Differently typed and untyped languages
In parallel with these developments, clever minds have been working on alternative language designs that are more or less based on Java.
With Scala, which appeared at about the same time as Java 5, its inventor Martin Odersky retained the basic concept of object-orientation, broke old habits, and at the same time, made functional programming workable on the JVM. Thanks to type erasure, Odersky was able to remove cruft from the type system with little regard for generics in Java 5. Scala’s advanced type system no longer plays any role in the generated bytecode.
About a year earlier, the Groovy language had already appeared, which originally wanted to compete as a standardized scripting language on the JVM. However, nothing came of the associated JSR 241, and Groovy evolved into an independent programming language. In contrast to Java, Groovy does without types in many places, so that methods are called more frequently by reflection. Only at runtime, it becomes clear in which class the respective method is implemented. For a call without reflection, however, the concrete method would already have to be known when the bytecode is generated. So you have to accept the reflection overhead.
Is the JVM big enough for multiple languages?
Scala and Groovy are far from the only examples of alternative JVM languages. Some are typed, others are more dynamic. What they all have in common, however, is that the JVM is an attractive platform because of its performance and existing libraries. Ports of existing languages (Jython, JRuby) also became increasingly popular in the 2000s.
Java 7 followed in 2011, bringing the long-hoped-for bytecode extension invokedynamic. This allows efficient implementation of dynamic method calls, which dominate in untyped languages. This was preceded by work on the so-called Da Vinci Virtual Machine, with which Sun experimented on first-class support for other languages on the JVM.

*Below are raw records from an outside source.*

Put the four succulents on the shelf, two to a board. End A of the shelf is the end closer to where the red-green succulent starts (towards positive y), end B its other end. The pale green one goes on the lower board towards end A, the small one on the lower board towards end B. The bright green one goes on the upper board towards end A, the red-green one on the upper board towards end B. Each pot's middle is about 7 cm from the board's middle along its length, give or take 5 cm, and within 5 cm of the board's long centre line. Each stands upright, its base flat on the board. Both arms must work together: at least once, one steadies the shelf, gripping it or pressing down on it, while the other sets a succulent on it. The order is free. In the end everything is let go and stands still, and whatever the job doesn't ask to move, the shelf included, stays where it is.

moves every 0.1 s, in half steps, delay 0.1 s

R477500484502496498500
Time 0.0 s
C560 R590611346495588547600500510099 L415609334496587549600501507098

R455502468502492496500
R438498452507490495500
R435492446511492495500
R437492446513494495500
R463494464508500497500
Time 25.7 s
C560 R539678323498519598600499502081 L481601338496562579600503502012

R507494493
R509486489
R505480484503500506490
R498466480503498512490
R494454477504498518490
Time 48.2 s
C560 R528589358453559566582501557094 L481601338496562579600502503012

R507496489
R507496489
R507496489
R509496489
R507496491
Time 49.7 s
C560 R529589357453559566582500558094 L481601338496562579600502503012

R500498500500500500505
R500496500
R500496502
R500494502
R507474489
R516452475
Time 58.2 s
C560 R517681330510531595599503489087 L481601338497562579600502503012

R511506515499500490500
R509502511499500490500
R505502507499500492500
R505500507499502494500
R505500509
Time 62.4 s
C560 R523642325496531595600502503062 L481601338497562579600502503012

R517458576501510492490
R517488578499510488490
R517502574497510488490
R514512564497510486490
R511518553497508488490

In Java itself, non-static method calls are made using the invokevirtual or invokeinterface instructions. Here, the argument types are already specified, but the implementing class is selected at runtime. In the simplest example:
class A { int f() { /* ... */ } }
class B extends A { @Override int f() { /* ... */ }}
Depending on which class an object x belongs to, either A.f() or B.f() is executed when x.f() is called.

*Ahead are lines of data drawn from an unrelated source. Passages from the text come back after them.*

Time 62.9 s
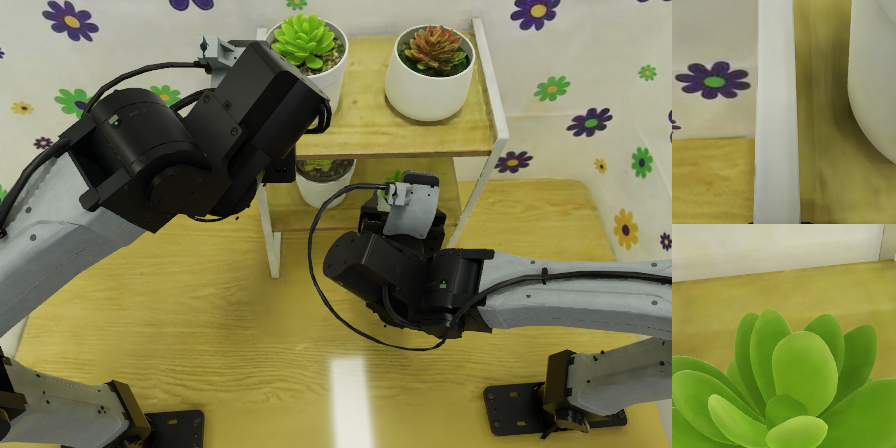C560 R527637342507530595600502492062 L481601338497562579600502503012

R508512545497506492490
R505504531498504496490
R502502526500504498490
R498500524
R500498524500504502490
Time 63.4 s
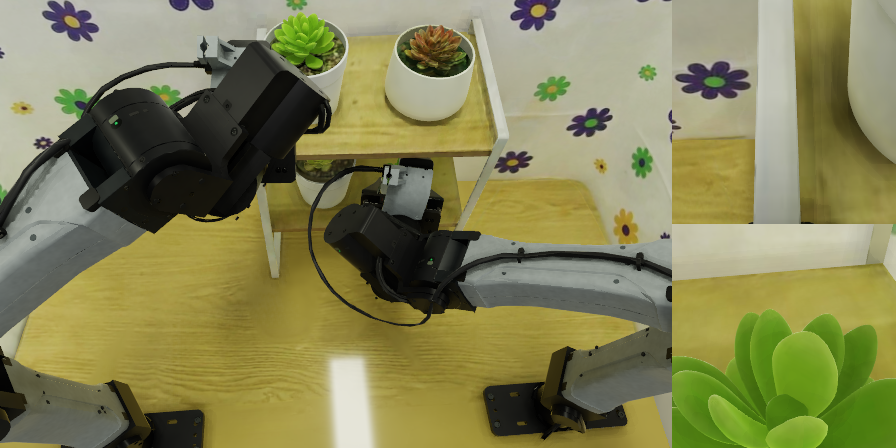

In untyped languages, methods must regularly also be selected according to their arguments, e.g. to distinguish between the addition of numbers or of strings. For this purpose invokedynamic is used, for which the Oracle documentation explains the following: “[It] enables the runtime system to customize the linkage between a call site and a method implementation.”
Implementation effort
For ambitious developers who want to add a JVM backend to their language, there is nothing to stop them, were there not the problem of compiler construction. Therefore, interpreters are often built instead of compilers for languages, because then you can simply use the runtime infrastructure of the host environment directly.

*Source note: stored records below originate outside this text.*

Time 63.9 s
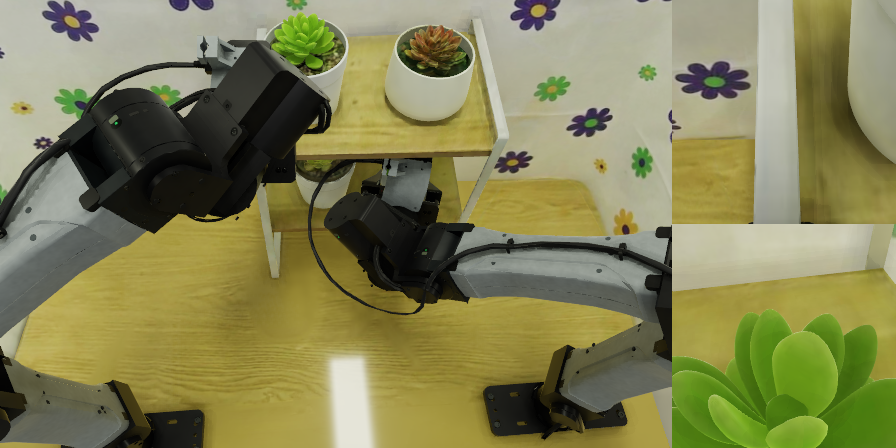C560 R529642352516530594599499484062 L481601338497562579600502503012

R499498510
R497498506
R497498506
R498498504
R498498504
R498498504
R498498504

In contrast, it is very difficult to produce custom, correct JVM bytecode. The invokedynamic instruction is a prime example of this: Each call requires a bootstrap method that provides the correct method handle, also an innovation in Java 7. While these handles can be called much more efficiently than the usual reflection methods, they have a more complex API.
But only a “real” compiler can make effective program optimizations. An interpreter based on the JVM also has the problem that you have two layers of interpreters on top of each other (JVM bytecode through the JVM, language source code through the language interpreter). It’s no surprise that this is not particularly conducive to performance.
Futamura’s vision
So what would it be like if there were a system that could transform a language interpreter into a language compiler fully automatically? In other words, a compiler-compiler, so to speak? This futuristic concept was already described by Yoshihiko Futamura in 1971 and is appropriately named Futamura Projection.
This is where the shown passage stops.